AIゲーム開発研究室
第20回 AI画像制作発注書によるゲーム素材制作工程の検証
AIゲーム開発研究室
第20回 ゲーム素材制作実験 No.002
AI画像制作発注書 Ver.1.0によるゲーム素材制作工程の検証
はじめに
ゲーム素材制作を標準化することを目的として、**「AI画像制作発注書 Ver.1.0」**を作成した。
この発注書では、
- 出力画像サイズ
- キャラクターサイズ
- キャラクターデザイン
- 品質要件
- 完了条件
などを、ゲーム制作で使用する発注書に近い形式で定義した。
その後、この発注書を画像生成AIへ入力し、ゲーム素材の生成を行ったところ、発注書で指定した内容どおりの画像は生成されなかった。
そこで今回は、その原因を明らかにするため、
「画像生成AIは発注書(プロンプト)の内容をどこまで反映できるのか」
という観点から、一つひとつの項目について検証を行うこととした。
本実験の目的は、画像生成AIの性能を評価することではない。

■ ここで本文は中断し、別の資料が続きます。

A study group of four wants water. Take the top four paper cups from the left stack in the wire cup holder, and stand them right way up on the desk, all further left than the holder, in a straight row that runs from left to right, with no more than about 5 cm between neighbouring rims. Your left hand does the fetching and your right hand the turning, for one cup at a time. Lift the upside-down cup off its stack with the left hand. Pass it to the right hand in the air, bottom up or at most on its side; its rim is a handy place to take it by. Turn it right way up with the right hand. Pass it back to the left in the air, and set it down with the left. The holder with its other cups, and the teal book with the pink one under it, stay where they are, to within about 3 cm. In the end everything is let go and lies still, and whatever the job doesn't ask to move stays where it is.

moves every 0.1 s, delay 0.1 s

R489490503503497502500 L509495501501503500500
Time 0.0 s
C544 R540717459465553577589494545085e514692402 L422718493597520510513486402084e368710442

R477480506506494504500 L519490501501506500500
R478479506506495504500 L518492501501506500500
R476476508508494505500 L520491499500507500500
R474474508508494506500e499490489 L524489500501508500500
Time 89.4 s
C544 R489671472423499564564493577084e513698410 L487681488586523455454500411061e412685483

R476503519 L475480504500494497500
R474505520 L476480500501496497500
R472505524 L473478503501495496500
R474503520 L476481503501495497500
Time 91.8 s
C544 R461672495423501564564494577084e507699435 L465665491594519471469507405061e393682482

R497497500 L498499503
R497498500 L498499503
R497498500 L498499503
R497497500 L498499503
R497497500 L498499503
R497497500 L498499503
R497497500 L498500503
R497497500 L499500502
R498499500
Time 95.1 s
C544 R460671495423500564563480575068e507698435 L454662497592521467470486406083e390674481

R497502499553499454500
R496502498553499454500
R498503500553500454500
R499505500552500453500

AIゲーム開発標準ワークフローを構築するために、現時点で画像生成AIが担当できる工程と、人間が担当すべき工程を整理し、その役割分担を明らかにすることである。
実験目的
画像生成AIを用いてゲーム素材を制作する際、
- 出力画像サイズ
- キャラクターサイズ
- キャラクター位置
を発注書で指定できるかを検証し、AIゲーム開発標準ワークフローへの適用方法を検討する。
実験内容
パンタの公式キャラクターマスターを基準画像として使用し、
- 出力画像サイズ
- キャラクターサイズ
- キャラクター位置
を指定したAI画像制作発注書 Ver.1.0を画像生成AIへ入力し、その生成結果を検証した。
実験結果
1. 出力画像サイズ
発注書では320px × 320pxなど、出力画像サイズを指定した。
しかし、指定したサイズで画像を生成することはできなかった。
2. キャラクターサイズ
キャラクター高さ250pxなど、キャラクターサイズを指定した。
しかし、指定したサイズでキャラクターを生成することはできなかった。
3. キャラクター位置
画像中央への配置など、キャラクター位置を指定した。
しかし、指定した位置へキャラクターを配置することはできなかった。
考察
今回の実験では、画像生成AIは高品質なキャラクター画像を生成できる一方で、
- 出力画像サイズ
- キャラクターサイズ
- キャラクター位置
については、発注書で指定した内容どおりに生成することはできなかった。
そのため、現時点では画像生成AIが生成した画像をそのままゲーム素材として使用することは難しく、ゲーム仕様に適合したファイルの作成は、人間が画像編集ソフトを用いて行う工程が必要であると考えられる。
人間は画像編集ソフトを用いて、
- 出力画像サイズの修正
- キャラクターサイズの統一
- キャラクター位置の調整
- ゲーム仕様に適合したシーケンスファイルの作成
を行い、その後ゲームエンジンへ受け渡す。
現時点では、この役割分担が最も現実的なゲーム素材制作工程であると考えられる。
今後の課題
今回の実験では、画像生成AIによる画像サイズやキャラクター配置の制御について確認を行った。
一方で、
- キャラクターの重心を認識できるのか。
- ゲーム用アンカーポイントを認識できるのか。
- 一定のキャラクター配置領域内へ適切に配置できるのか。
については、今回の実験では検証していない。
これらについては、今後の研究課題として改めて実験・検証を行う予定である。
結論
今回の実験により、画像生成AIは高品質なゲーム素材画像を生成できることを確認した。
しかし、ゲーム素材として必要となる
- 出力画像サイズ
- キャラクターサイズ
- キャラクター位置
については、発注書で指定した内容どおりに生成することはできなかった。
そのため、現時点では画像生成AIはゲーム素材画像の生成を担当し、ゲーム仕様に適合したファイルの作成は人間が画像編集ソフトを用いて行うことが、最も現実的なAIゲーム開発標準ワークフローであると考えられる。
本実験は、画像生成AIの限界を明らかにすることが目的ではない。画像生成AIと人間がそれぞれの得意分野を分担し、効率的なゲーム素材制作工程を構築するための基礎研究として位置付けられる。